Il padre di Sara Piffer ha raccontato al Corriere del Trentino di aver ascoltato la preghiera di suo figlio, coinvolto nello stesso incidente, e di aver perdonato l’uomo che, guidando un’auto, aveva da poco ucciso sua figlia (immagine Instagram in apertura). Forse è il solo modo per assorbire un colpo del genere e forse è possibile solo con una straordinaria fede in Dio. L’uomo ha definito la ragazza un dono e ha ringraziato Dio per avergliela mandata.
E’ già difficile accettare la morte di un figlio per un male oscuro che se lo porta via, ma se di mezzo c’è la mano dell’uomo, allora è diverso. Non so se io ci riuscirei. Forse è possibile solo se nasci e cresci in un posto come Palù di Giovo, che guarda il cielo negli occhi e la valle là in basso sembra infinitamente lontana.
La fretta e il bullismo
«Papà , noi stiamo sempre attenti – diceva a suo padre – sono gli altri che non stanno attenti a noi». E così è stato.

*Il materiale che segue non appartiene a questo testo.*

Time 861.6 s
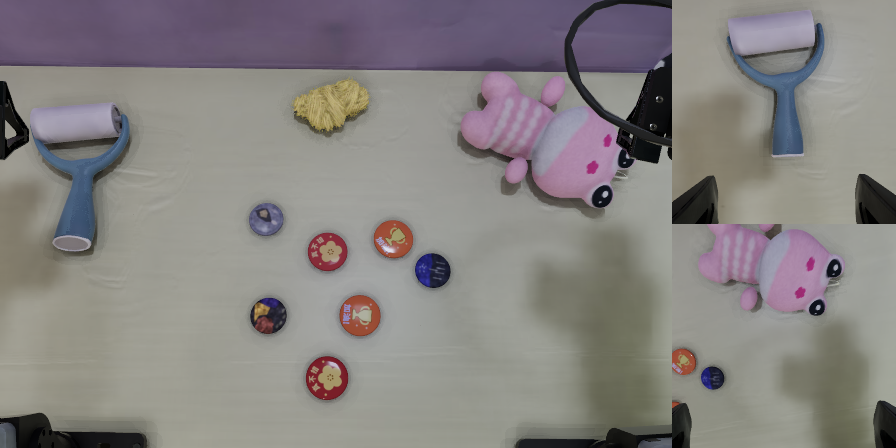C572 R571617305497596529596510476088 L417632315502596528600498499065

Sara è morta proprio laggiù, dove le persone hanno fretta e dove il Trentino con gli anni è diventato rumoroso e distratto come altre parti d’Italia, in cui le biciclette sono l’anello più piccolo della catena alimentare.
La fretta. Aveva fretta la donna che ha ucciso Silvia Piccini, come pure l’uomo che ha ucciso Michele Scarponi. Aveva fretta il camionista che ha ucciso Davide Rebellin. Dicono sempre che avevano fretta, come chiunque non abbia ben chiaro che i limiti di velocità esistono unicamente per motivi di sicurezza. Ciò che sta diventando insopportabile è l’indulgenza verso i carnefici, che alla lunga si fa sempre largo nell’animo della gente buona del ciclismo.

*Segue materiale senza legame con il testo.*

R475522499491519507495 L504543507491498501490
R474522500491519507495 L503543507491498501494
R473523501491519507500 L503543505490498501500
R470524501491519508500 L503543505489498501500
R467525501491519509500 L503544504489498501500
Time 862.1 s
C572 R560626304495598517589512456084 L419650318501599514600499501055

La bontà sta diventando un limite, perché la gente dimentica. Il bullismo sulle strade, alla pari di quello nelle scuole, ha radici nella morbidezza con cui viene affrontato. Nella debolezza davanti alle frasi deliranti di Vittorio Feltri. Nel tollerare un certo modo di esprimersi sui social che legittimano l’aggressione al ciclista. In questo Giorno della Memoria, paragonare i ciclisti sulle strade a quello che accadeva in quegli anni maledetti appare meno fuori luogo di quel che si potrebbe pensare.
Per colpa di tutti
La fretta è il male di questo secolo popolato di tecnologie che rendono tutto possibile. Avete mai avuto, guidando, l’impulso di riempire il tempo comunicando con qualcuno, cercando un’informazione sul web, mandando un messaggio? Avete mai provato a fare un esercizio di autodisciplina, riservandovi di farlo quando vi sarete fermati? Avete provato la sensazione di frustrazione di quando il telefono non ha campo e vi sentite fuori dal mondo o impossibilitati a ottimizzare il tempo, organizzando il lavoro nel tempo della guida?
Sara e tutti gli altri sono morti per colpa nostra, incapaci di dare un valore alla loro vita. Per colpa di chi usa il telefono durante la guida. Per colpa di chi beve e sa di dover guidare. E per colpa di chi pensa che a lui andrà sempre bene e si ritrova un giorno davanti a una ragazza morta a procurarsi le scuse che a lei non ha concesso. Sara è morta per sempre, mentre lui tornerà presto alla sua vita. Con un peso sul cuore, diamolo per scontato, come quello di Giuda che seppe scegliere per sé l’uscita di scena che meritava.
Lo sciopero delle bici
Oggi alle 15 in quel paesino che ha dato i natali ai fratelli Moser e a Gilberto Simoni si celebreranno i funerali di Sara Piffer, 19 anni, uccisa sulla strada da un uomo al volante della sua auto. Finché qualsiasi veicolo non sarà considerato alla stregua di un’arma del delitto – di una pistola o di un coltello – la giustizia avrà una falla.
Gli scioperi dei ferrovieri hanno messo in ginocchio l’Italia da qualche mese a questa parte. Se c’è un invito che ci sentiamo di fare alla Federazione Ciclistica Italiana, all’ACSI, alla FIAB e a tutte le sigle che raccolgono sotto le loro insegne milioni di ciclisti è quello di proclamare per un giorno lo sciopero nazionale delle biciclette. Andiamo tutti a Roma e blocchiamo il centro e i palazzi del Governo. Questo non è un invito alla sedizione, è un grido disperato. Almeno quello, forse, riusciranno a sentirlo.